Consider again the example of the wood-burning stove or fireplace as a means of warmth. The more intense physical engagement may be obvious, but Borgmann invites us to consider the social dimensions as well:
“It was a focus, a hearth, a place that gathered the work and leisure of a family and gave the house its center. Its coldness marked the morning, and the spreading of its warmth the beginning of the day. It assigned to the different family members tasks that defined their place in the household. The mother built the fire, the children kept the firebox filled, and the father cut the firewood. It provided for the entire family a regular and bodily engagement with the rhythm of the seasons that was woven together of the threat of cold and the solace of warmth, the smell of wood smoke, the exertion of sawing and of carrying, the teaching of skills, and the fidelity to daily tasks.”
Borgmann’s vision of a richer, more fulfilling life secures its greater depth by taking seriously both our embodied and social status. This vision goes against the grain of modernity’s account of the human person which is grounded in a Cartesian dismissal of the body and a Lockean conception of the autonomous individuality. To the degree that this is an inadequate account of the human person, a technological order that is premised upon it will always undermine the possibility of human flourishing.
Wu and Borgmann have drawn our attention to what may be an important source of our discontent with the regime of contemporary technology. As Wu points out in his third piece, the answer is not necessarily an embrace of all things that are hard and arduous or a refusal of all the advantages that modern technology has secured for us.

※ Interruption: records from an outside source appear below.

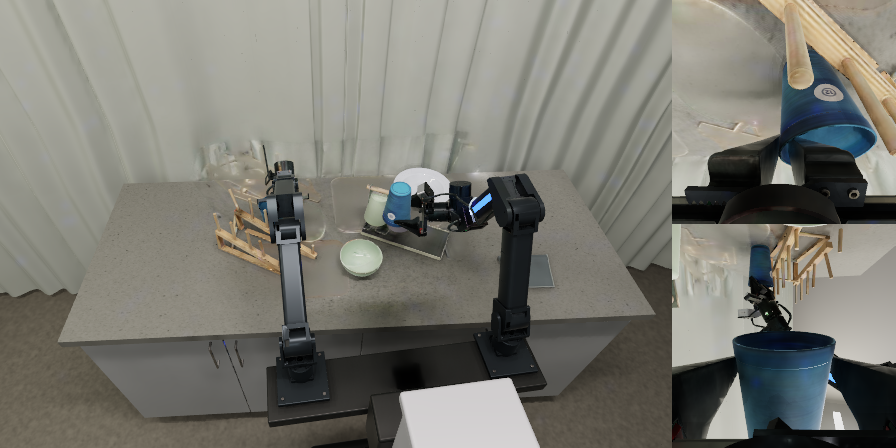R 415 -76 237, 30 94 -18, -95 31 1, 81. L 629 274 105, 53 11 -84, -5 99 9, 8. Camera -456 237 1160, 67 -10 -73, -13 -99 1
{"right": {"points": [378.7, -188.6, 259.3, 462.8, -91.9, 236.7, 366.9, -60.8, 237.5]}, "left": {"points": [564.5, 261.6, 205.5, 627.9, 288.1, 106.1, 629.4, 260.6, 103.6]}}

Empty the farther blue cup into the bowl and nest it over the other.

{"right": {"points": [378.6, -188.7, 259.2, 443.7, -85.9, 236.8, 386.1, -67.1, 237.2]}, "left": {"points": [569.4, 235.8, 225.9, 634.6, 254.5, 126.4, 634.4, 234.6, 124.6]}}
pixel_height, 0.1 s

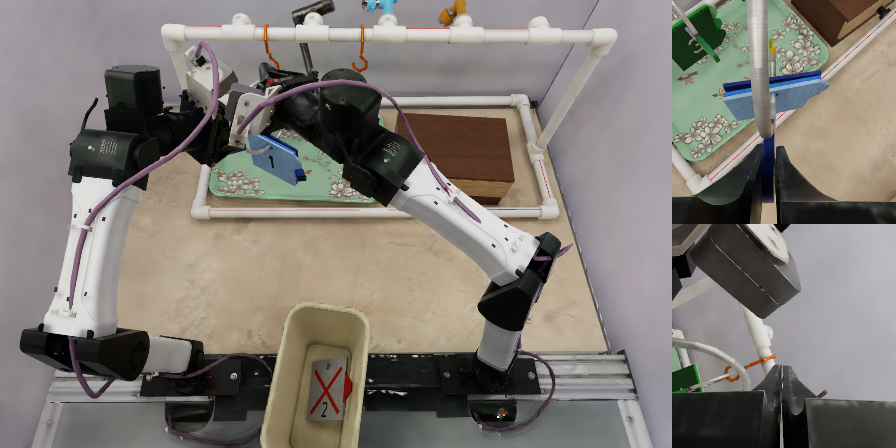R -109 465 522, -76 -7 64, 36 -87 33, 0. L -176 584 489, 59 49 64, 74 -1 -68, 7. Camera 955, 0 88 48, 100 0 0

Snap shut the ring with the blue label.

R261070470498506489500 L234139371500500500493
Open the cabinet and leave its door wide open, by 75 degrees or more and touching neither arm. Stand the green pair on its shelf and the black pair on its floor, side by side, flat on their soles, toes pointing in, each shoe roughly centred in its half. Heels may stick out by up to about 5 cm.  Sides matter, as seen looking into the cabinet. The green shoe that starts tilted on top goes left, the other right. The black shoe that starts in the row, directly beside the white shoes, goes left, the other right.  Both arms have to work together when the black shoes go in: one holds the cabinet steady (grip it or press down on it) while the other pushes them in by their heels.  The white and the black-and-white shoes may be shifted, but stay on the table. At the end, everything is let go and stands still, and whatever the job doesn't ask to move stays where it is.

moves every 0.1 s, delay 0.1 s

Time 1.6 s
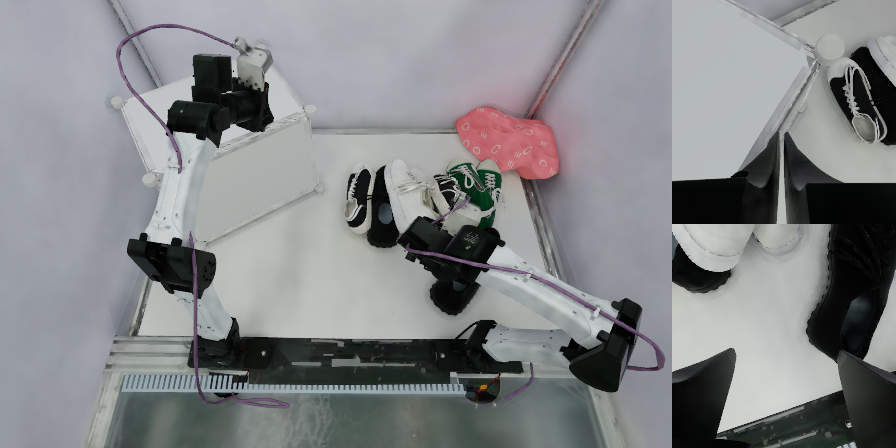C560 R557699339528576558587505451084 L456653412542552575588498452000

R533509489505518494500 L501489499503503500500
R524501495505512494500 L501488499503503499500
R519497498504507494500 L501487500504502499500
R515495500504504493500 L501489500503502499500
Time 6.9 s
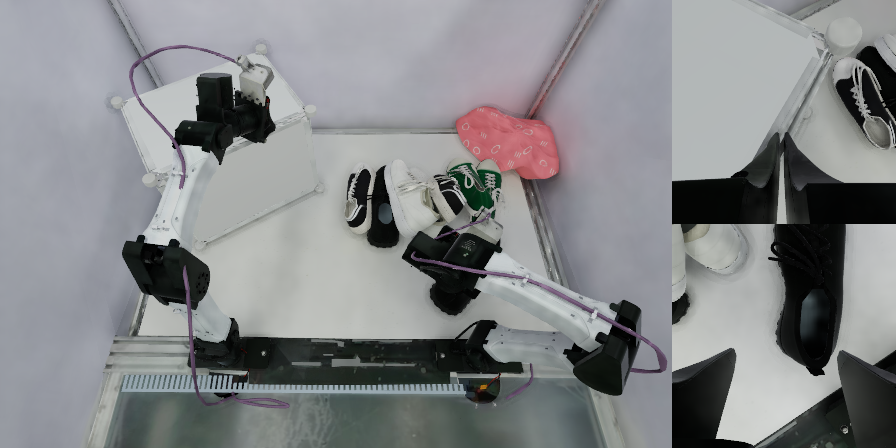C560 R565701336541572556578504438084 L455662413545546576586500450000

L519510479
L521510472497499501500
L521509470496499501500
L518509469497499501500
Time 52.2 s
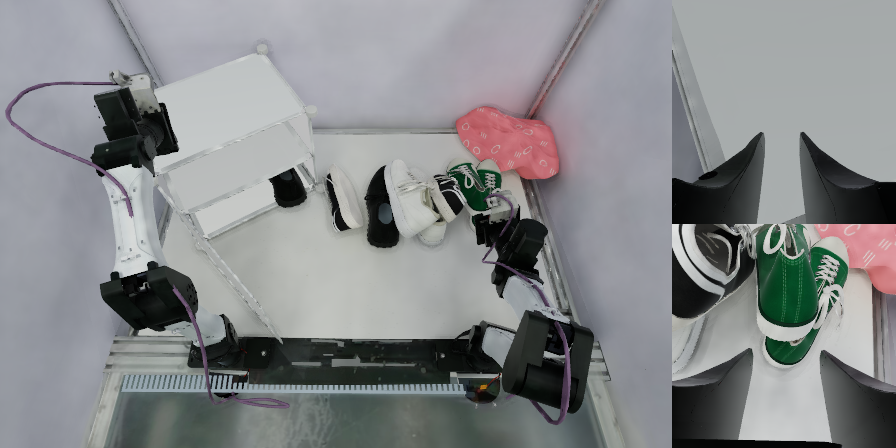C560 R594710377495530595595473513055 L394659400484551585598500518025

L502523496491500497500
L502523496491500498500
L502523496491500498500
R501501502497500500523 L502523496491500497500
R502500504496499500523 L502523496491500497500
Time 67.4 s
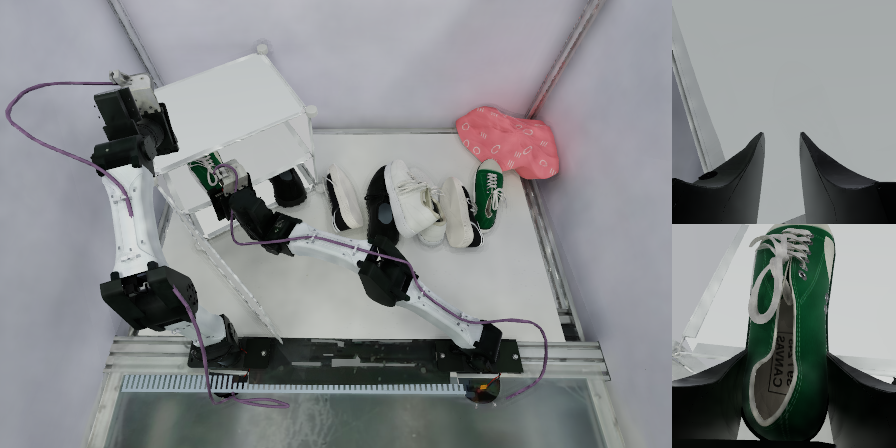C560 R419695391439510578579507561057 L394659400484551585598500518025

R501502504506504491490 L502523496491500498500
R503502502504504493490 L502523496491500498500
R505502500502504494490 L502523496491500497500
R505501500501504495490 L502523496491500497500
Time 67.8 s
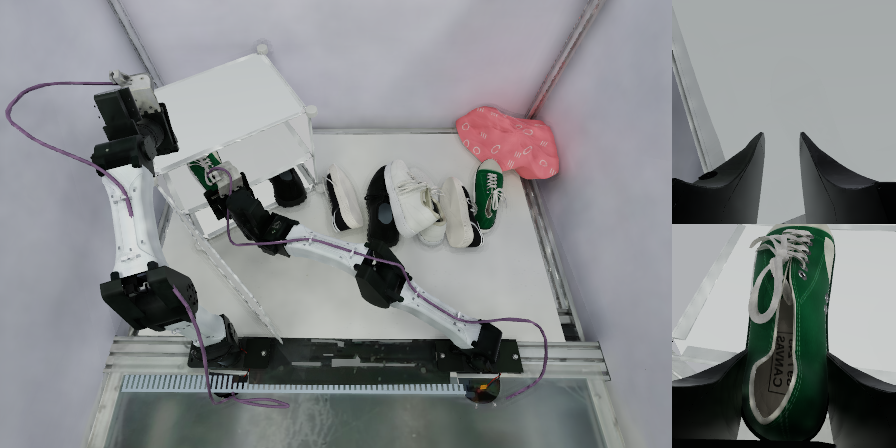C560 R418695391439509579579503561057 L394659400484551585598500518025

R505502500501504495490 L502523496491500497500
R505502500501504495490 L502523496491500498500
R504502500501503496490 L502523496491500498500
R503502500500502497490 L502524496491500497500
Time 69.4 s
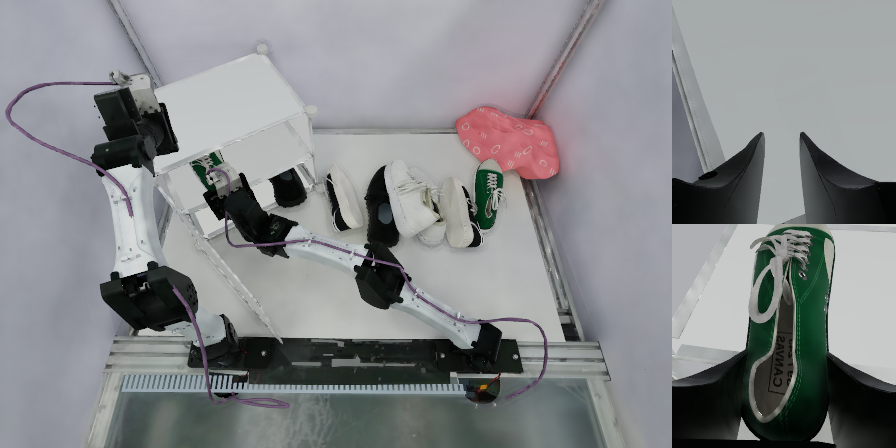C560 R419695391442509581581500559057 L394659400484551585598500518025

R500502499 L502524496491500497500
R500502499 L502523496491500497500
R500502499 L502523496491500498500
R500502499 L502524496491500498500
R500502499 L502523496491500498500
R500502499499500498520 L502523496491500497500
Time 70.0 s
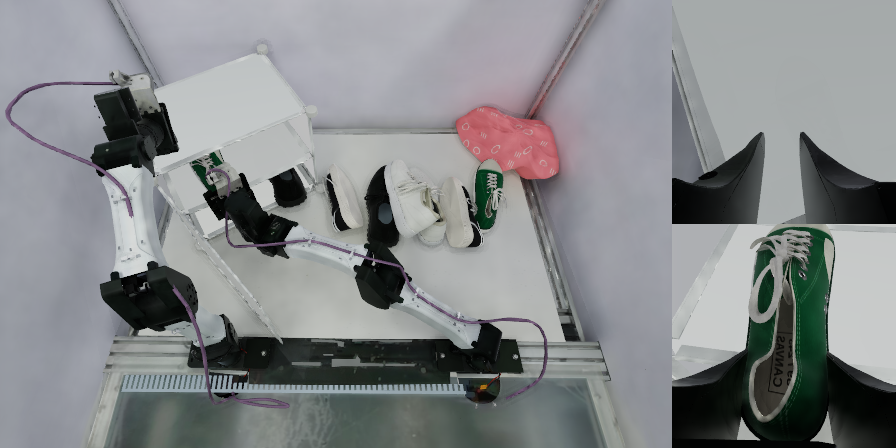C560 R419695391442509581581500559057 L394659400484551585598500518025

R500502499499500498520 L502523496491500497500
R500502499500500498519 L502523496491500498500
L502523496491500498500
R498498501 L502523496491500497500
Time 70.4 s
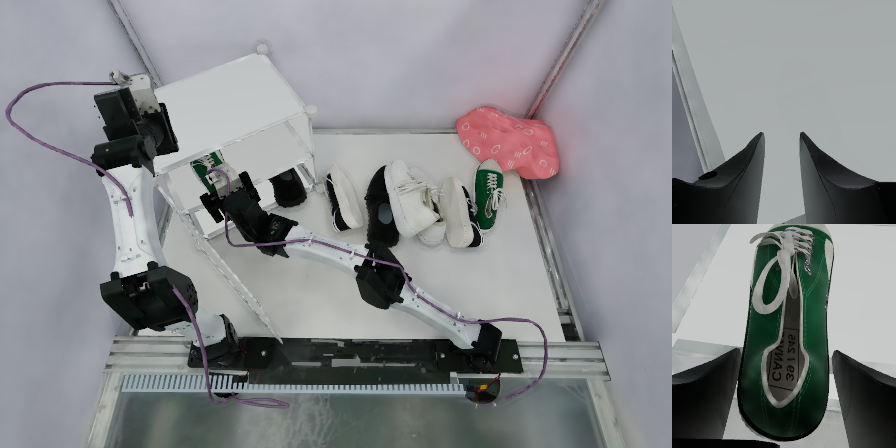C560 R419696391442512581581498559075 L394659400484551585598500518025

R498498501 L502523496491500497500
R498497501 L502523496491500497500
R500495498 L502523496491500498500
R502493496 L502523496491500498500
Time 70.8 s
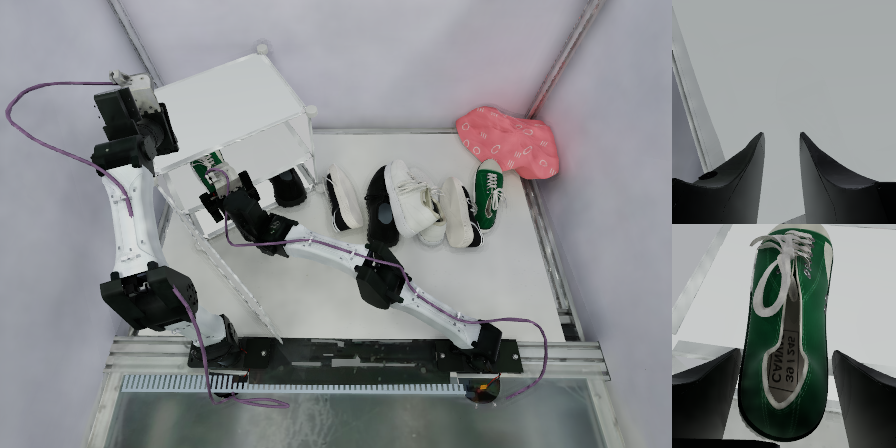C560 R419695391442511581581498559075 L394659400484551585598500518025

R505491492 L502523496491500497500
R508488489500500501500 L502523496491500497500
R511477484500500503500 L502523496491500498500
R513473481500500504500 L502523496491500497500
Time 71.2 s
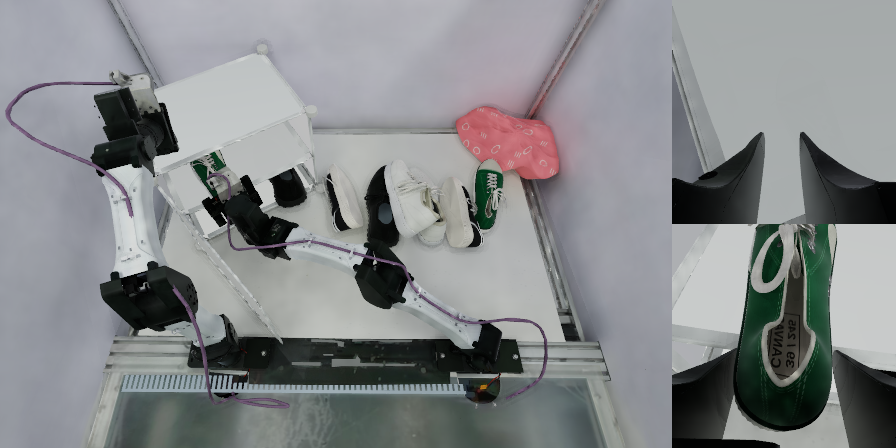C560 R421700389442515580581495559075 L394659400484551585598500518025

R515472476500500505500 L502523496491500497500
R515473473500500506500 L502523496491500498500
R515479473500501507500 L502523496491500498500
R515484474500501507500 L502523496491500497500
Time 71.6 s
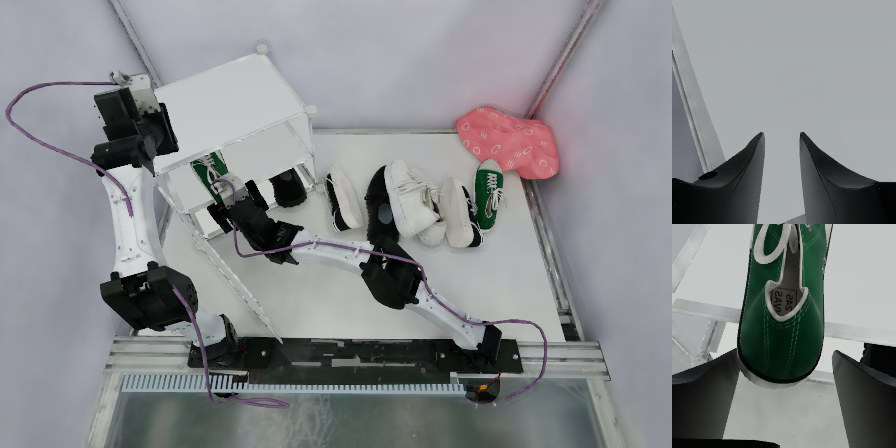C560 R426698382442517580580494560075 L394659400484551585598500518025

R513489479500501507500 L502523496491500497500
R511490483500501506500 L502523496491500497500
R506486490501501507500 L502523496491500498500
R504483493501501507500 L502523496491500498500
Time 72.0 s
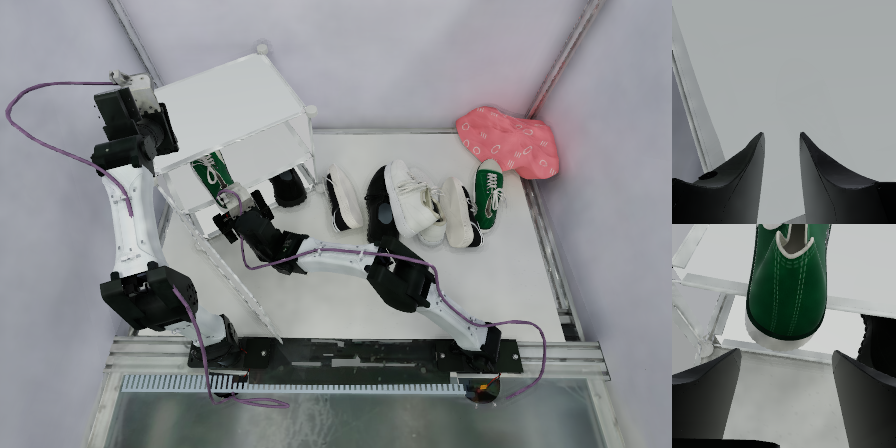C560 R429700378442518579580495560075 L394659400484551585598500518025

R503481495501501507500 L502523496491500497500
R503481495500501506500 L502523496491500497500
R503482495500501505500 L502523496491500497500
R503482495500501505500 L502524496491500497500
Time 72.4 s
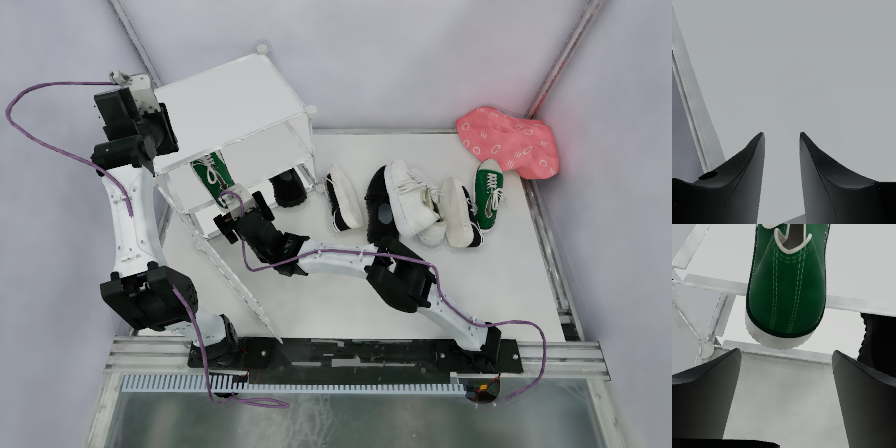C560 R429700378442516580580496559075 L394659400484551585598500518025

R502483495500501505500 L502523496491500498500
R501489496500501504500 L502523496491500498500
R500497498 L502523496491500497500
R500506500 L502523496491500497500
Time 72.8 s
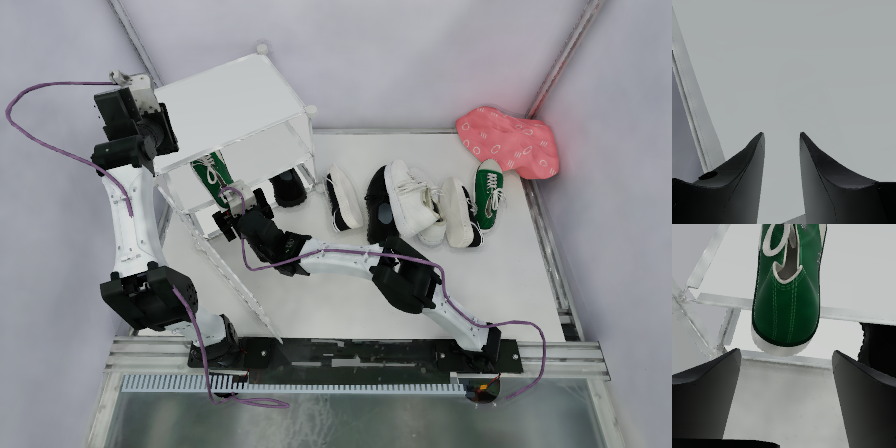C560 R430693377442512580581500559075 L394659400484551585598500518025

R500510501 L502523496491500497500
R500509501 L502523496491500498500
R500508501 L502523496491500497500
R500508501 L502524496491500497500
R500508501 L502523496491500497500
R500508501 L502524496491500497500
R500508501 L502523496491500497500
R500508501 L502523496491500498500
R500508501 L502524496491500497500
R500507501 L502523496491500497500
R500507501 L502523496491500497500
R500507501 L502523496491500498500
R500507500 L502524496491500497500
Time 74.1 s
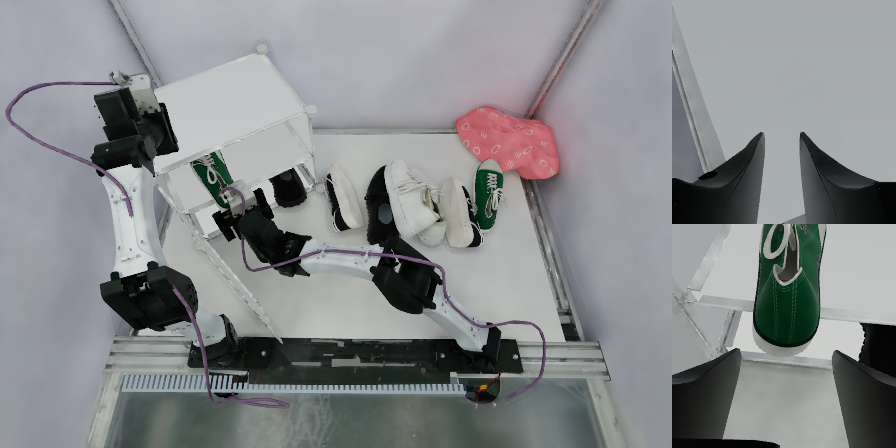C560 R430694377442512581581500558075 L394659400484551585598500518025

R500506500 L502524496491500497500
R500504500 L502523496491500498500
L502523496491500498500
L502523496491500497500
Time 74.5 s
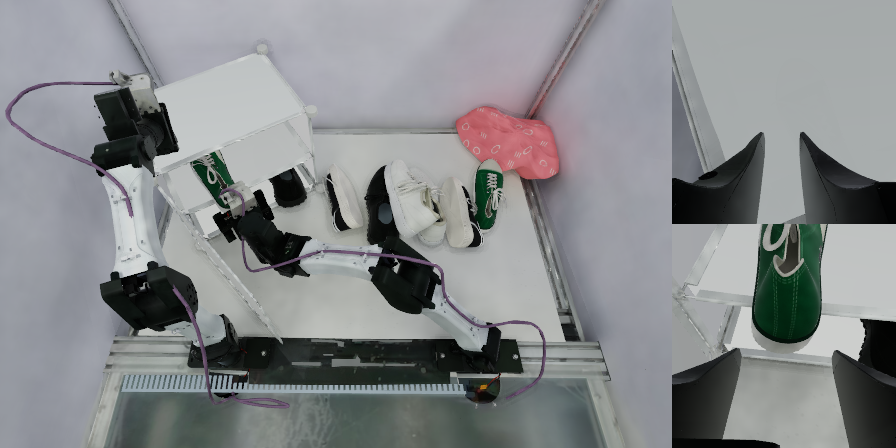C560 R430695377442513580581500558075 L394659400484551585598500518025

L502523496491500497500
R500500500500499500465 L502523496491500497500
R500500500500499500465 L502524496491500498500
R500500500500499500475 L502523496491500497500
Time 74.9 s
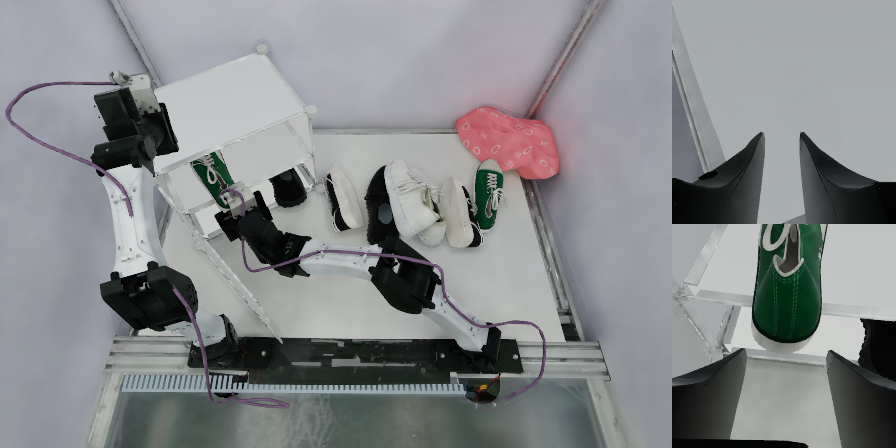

Borgmann, too, is concerned with distinguishing between different kinds of troubles: those that we rightly seek to ameliorate in practice and in principle and those we do well to accept in practice and in principle. Making that distinction will help us recognize and appreciate what may be gained by engaging with what Borgmann has called the commanding presence of focal things and what Wu calls demanding technologies.
Admittedly, that can be a challenging distinction to make, but learning to make that distinction may be the better part of wisdom given the technological contours of contemporary life, at least for those who have been privileged to enjoy the benefits of modern technology in affluent societies. And I’m of the opinion that the work of Albert Borgmann is one of the more valuable resources available to us as seek to make sense of the challenges posed by the character of contemporary technology.